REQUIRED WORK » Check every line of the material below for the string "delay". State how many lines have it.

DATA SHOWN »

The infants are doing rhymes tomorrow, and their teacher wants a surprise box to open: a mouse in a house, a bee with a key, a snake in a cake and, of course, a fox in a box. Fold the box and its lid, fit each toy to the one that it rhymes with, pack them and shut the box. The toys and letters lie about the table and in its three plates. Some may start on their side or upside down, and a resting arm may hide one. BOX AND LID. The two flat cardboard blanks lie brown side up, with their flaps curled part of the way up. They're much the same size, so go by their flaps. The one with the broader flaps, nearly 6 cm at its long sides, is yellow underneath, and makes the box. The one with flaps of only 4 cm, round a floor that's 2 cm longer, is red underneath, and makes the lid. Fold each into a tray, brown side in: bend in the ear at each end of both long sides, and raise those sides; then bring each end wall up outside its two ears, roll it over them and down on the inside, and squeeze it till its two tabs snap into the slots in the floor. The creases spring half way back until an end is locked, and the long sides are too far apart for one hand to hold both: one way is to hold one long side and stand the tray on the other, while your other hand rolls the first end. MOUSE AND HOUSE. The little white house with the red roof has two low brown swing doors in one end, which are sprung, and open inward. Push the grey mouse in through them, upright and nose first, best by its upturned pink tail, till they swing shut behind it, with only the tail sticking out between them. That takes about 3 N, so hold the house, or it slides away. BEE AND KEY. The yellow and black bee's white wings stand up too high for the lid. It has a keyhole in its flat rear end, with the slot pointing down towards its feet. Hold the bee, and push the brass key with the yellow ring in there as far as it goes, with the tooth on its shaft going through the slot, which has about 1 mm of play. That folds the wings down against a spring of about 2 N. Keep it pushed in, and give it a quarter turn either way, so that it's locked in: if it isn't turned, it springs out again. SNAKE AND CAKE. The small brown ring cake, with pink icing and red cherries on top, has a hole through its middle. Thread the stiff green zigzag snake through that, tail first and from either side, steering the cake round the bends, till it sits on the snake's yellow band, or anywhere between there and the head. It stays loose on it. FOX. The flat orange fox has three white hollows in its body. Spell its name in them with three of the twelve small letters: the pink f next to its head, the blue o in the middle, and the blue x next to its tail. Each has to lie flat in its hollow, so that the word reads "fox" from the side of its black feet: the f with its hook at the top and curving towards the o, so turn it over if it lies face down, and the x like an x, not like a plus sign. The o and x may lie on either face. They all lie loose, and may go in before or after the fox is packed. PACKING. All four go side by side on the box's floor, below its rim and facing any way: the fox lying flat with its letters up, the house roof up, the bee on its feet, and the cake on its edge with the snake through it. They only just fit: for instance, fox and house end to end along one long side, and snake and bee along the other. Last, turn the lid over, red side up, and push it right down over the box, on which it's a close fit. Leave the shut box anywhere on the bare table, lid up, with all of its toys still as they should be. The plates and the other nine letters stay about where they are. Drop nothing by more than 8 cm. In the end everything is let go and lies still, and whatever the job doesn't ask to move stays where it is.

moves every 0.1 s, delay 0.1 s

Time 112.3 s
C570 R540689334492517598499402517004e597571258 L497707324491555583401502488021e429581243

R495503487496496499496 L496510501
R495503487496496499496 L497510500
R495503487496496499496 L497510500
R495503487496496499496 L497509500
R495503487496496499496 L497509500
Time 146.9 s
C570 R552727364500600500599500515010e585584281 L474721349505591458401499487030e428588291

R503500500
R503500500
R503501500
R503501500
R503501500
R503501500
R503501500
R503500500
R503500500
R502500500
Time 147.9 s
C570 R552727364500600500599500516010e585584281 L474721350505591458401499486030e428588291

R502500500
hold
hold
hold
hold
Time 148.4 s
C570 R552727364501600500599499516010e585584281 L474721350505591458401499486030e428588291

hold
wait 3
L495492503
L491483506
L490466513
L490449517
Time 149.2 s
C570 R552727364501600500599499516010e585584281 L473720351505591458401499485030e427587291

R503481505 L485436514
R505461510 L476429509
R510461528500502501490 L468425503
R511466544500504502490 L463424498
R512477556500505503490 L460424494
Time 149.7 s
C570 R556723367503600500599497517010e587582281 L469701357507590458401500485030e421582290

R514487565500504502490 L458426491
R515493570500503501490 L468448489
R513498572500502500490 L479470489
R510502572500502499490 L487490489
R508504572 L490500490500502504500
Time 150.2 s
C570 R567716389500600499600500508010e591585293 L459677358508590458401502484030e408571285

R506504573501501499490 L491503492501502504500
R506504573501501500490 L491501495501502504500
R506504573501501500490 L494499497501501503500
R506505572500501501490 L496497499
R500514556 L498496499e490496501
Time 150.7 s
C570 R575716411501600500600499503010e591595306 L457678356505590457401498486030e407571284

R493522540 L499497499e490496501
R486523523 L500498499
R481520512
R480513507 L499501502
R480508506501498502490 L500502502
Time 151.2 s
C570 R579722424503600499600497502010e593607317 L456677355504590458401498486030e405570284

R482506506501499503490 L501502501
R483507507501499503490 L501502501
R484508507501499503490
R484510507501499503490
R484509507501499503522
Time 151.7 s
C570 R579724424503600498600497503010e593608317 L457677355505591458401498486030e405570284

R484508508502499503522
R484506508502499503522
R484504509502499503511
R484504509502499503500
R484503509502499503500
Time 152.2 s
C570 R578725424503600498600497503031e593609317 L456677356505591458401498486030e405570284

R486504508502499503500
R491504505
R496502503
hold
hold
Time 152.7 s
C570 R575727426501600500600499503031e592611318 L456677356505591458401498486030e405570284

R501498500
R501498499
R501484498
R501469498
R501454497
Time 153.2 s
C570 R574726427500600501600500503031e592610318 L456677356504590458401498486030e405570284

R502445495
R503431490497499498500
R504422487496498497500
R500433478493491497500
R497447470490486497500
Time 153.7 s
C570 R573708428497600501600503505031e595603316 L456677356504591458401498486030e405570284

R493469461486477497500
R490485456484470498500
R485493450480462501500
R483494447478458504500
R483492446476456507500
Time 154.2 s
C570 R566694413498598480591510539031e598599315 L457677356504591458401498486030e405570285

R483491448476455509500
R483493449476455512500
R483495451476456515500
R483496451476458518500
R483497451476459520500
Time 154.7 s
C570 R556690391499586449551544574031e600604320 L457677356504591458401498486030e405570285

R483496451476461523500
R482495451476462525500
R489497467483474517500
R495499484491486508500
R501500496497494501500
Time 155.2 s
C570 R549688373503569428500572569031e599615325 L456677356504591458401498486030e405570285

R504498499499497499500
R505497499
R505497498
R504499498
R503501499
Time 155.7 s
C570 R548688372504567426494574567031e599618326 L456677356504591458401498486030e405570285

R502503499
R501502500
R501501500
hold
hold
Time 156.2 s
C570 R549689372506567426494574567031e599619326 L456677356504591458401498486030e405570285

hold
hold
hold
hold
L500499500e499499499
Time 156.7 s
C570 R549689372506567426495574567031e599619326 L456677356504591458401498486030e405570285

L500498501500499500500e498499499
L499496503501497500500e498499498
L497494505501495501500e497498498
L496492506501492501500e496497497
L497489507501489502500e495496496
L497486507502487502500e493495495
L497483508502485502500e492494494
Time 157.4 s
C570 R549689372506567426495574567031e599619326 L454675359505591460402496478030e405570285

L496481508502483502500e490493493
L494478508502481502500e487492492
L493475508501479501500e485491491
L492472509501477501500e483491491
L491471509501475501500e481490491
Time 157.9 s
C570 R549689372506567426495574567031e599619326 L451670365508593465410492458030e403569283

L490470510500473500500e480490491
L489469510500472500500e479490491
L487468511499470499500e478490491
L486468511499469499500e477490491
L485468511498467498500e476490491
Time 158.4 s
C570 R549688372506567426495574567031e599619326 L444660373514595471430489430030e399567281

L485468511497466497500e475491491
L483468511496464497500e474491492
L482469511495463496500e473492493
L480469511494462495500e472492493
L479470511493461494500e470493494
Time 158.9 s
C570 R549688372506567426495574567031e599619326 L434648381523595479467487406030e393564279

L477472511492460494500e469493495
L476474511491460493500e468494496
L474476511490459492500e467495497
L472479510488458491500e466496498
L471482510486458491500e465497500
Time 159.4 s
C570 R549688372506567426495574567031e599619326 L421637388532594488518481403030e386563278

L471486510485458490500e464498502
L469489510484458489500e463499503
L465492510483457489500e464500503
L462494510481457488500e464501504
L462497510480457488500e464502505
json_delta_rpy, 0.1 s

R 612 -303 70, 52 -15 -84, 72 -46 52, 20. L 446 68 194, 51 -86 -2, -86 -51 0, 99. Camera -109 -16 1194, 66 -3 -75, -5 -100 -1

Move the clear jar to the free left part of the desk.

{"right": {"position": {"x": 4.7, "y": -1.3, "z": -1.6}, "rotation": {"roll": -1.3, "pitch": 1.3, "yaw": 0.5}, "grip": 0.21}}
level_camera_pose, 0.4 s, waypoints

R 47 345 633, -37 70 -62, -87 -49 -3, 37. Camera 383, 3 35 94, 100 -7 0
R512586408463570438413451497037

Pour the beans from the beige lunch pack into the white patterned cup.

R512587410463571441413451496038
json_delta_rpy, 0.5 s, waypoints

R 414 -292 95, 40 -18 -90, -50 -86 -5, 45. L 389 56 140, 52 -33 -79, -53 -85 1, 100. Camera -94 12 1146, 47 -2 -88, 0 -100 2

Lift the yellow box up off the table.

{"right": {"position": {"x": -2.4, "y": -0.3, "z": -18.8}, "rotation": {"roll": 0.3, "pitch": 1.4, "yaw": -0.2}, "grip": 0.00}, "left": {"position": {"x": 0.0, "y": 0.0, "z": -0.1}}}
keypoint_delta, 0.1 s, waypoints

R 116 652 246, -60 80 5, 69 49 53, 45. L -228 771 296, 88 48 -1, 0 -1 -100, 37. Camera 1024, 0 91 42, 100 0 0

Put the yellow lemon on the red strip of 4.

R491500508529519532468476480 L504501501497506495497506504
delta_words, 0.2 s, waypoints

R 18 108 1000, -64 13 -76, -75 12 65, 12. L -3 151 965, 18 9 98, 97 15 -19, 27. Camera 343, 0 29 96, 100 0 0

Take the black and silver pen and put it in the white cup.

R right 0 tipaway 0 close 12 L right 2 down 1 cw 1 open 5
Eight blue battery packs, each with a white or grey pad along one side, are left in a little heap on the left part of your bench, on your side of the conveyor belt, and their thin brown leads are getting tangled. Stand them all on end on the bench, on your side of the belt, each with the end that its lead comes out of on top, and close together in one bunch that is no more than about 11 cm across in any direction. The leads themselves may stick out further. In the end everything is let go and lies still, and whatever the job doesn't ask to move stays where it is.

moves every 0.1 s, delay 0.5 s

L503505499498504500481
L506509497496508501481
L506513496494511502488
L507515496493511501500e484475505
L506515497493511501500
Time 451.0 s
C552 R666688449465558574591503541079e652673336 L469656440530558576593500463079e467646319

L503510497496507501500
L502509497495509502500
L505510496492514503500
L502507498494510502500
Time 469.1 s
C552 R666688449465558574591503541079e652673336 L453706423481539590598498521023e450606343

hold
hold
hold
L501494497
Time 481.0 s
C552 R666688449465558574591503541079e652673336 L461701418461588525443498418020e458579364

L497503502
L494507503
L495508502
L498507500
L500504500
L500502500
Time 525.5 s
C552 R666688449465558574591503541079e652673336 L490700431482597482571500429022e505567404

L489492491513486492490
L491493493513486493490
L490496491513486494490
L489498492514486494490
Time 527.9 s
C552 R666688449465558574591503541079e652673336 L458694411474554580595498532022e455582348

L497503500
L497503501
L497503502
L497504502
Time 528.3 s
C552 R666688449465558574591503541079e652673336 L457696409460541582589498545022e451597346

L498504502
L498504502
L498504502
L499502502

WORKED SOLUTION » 2